Abstract:
Techniques are described that enables controlling the TNULL characteristic of a self-compensated oscillator by controlling the magnitude and direction of the frequency deviation versus temperature, and thus, compensating the frequency deviation.

Description:
BACKGROUND 
       [0001]    In U.S. Pat. No. 8,072,281 (“Hanafi”), entitled “Method, system and apparatus for accurate and stable LC-based reference oscillators,” issued Dec. 6, 2011 and incorporated herein by reference, the Temperature Null (TNULL) phenomenon has been analyzed and illustrated. On operating an LC tank at its TNULL phase, the oscillation frequency exhibits minimal frequency variation versus temperature. Related U.S. Pat. No. 8,884,718 entitled “Method and apparatus to control the LC tank temperature null characteristic in a highly stable LC oscillator,” issued Nov. 11, 2014, is also incorporated hereby by reference. 
         [0002]    The oscillator which can force the LC tank to oscillate at its TNULL phase utilizing the TNULL phenomenon is said to be a “TNULL oscillator”. It is also called a “Self-Compensated Oscillator” in the sense that it exhibits minimal frequency variations across temperature without the need for external compensation circuitry. It is denoted as “SCO” for simplicity. 

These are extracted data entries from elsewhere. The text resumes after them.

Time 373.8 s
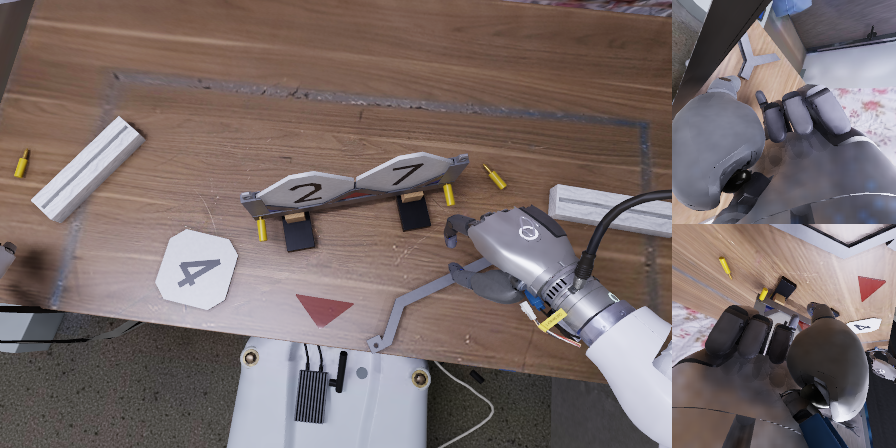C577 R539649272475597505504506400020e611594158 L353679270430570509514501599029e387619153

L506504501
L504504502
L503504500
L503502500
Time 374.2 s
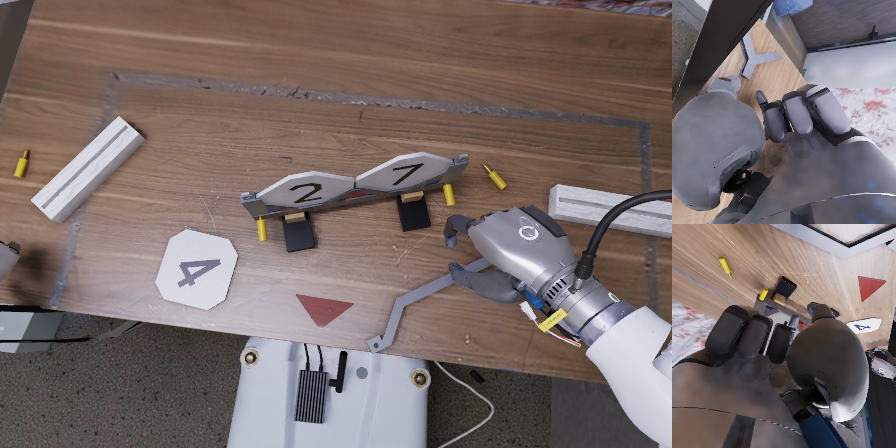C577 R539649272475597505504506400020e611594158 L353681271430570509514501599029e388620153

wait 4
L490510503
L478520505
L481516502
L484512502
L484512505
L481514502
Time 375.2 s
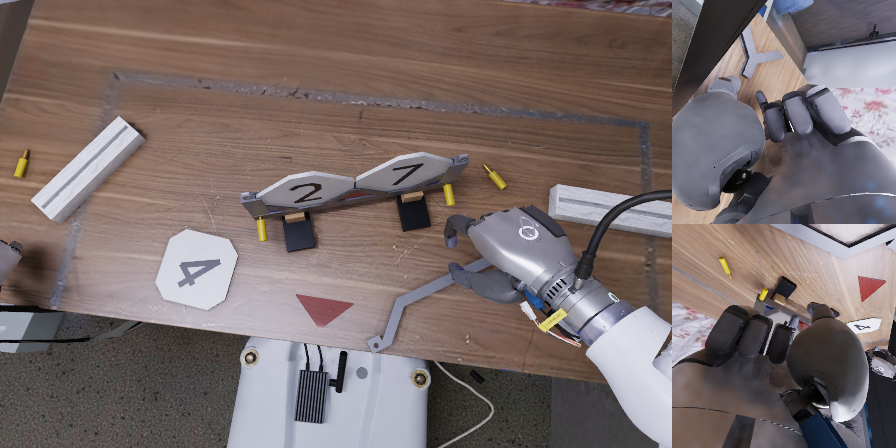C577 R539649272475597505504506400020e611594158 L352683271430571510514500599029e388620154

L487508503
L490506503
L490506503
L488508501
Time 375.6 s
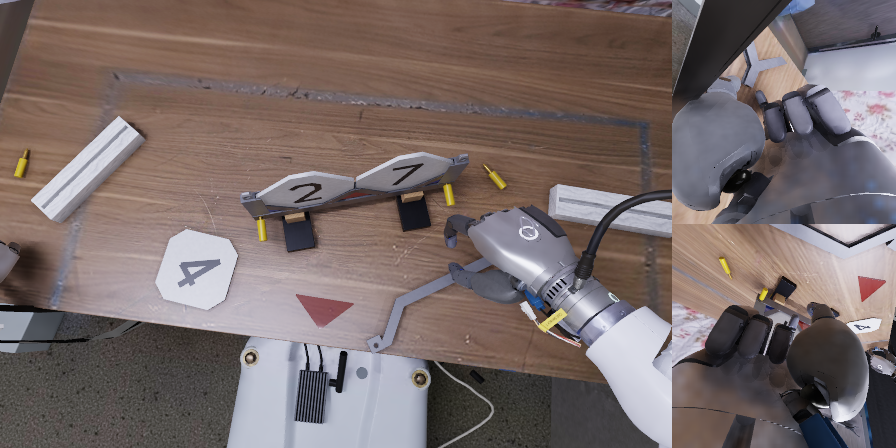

         [0003]      FIG. 1  presents the generic SCO. The oscillator consists of:
       1. An LC tank circuit  101  to define the oscillating frequency.   2. A g m -cell  103  to compensate the losses of the tank circuit to start and sustain oscillations.   3. A phase block (Φ)  105  to adjust the phase of the tank impedance.       
 
         [0007]    Herein, the phase Φ is programmed such that it is as close as possible to the inverted tank TNULL phase “−Φ GNULL ”; thus the phase of the tank impedance becomes Φ GNULL . This is achieved by equating the frequency at the temperature range extremes T o −ΔT and T o −ΔT. In this case, the frequency deviates within this temperature range by the oscillator inherent behavior and no mechanism is applied to control the oscillator behavior. 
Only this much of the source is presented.